En réalité, il y a un flou sur le fait de savoir si cette mesure est obligatoire ou non. En tout cas, explique Philippe Laurent, Bercy affirme que oui. Mais cela n’empêchera pas, selon lui, « un  certain nombre de collectivités (de) délibérer pour affirmer qu'elles continueront à indemniser leurs agents à 100% en cas d'arrêt maladie ». Il faudra voir alors si les préfets décident d’attaquer ces délibérations ou non. 

On se rappelle que dernièrement, plusieurs décisions de collectivités en matière de gestion des ressources humaines ont été déférées par les préfets, l’État souhaitant visiblement garder la main en la matière. Cela a été le cas ces dernières années sur le temps de travail, par exemple, les préfets attaquant systématiquement les collectivités ayant instauré localement un temps de travail inférieur à 1607 heures. Ou encore, plus récemment, sur la question des autorisations spéciales d’absence (Asa) accordées par des maires à des agentes pour cause de règles douloureuses : le tribunal administratif de la Haute-Garonne, saisi par le préfet, a interdit cette pratique (lire Maire info du 27 novembre). Fort de cette décision, le préfet de l’Isère vient d’attaquer à son tour plusieurs collectivités qui avaient elles aussi instauré un congé menstruel, et le tribunal administratif de Grenoble l'a suivi, hier (lire article ci-contre).

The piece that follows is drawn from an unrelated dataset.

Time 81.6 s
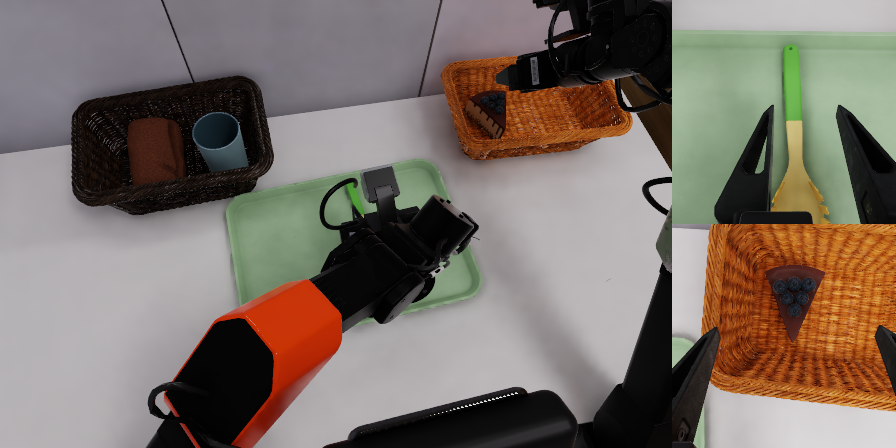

Rappelons que sur le temps de travail et les 1607 heures, le débat est remonté jusqu’au Conseil constitutionnel, un certain nombre de maires ayant tenté de faire reconnaître que le fait d’imposer un temps de travail uniforme à toutes les collectivités est contraire au principe constitutionnel de libre administration de celles-ci (lire Maire info du 5 septembre 2022). Mais les Sages avaient rejeté leur demande, en estimant que la décision du gouvernement d’imposer les 1607 heures dans toutes les collectivités répondait à un objectif « d’intérêt général », et ne méconnaît donc pas la Constitution. 

Lourdeurs administratives

Que feront les préfets si des maires décident de maintenir les 100 % d’indemnisation pour leurs agents ? On va sans doute très vite le savoir. Il est en effet évident que des élus seront tentés de prendre cette décision, d’abord pour ne pas voir leurs agents – notamment de catégorie C – trop lourdement pénalisés, mais également, comme le rappelle Philippe Laurent, parce que cette mesure « a aussi pour inconvénient d'alourdir la gestion administrative, avec l'obligation d'ouvrir un dossier à chaque fois qu'un agent est en arrêt maladie ». 

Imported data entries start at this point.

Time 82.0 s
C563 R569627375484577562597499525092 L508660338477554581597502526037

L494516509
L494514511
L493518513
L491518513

Le maire de Sceaux rappelle à cette occasion que le maintien de la rémunération à 100 % ne constituerait pas « une dépense supplémentaire », puisqu’elle est déjà en vigueur, mais « une économie en moins ». Il appelle donc l’État à laisser les employeurs territoriaux décider eux-mêmes de la façon dont ils souhaitent faire des économies : « Si l’État veut faire passer la rémunération à 90 % pour les arrêts maladie de ses agents – dont une majorité relève de la catégorie A –, qu'il le fasse. Mais qu'il le fasse seulement pour ses agents ».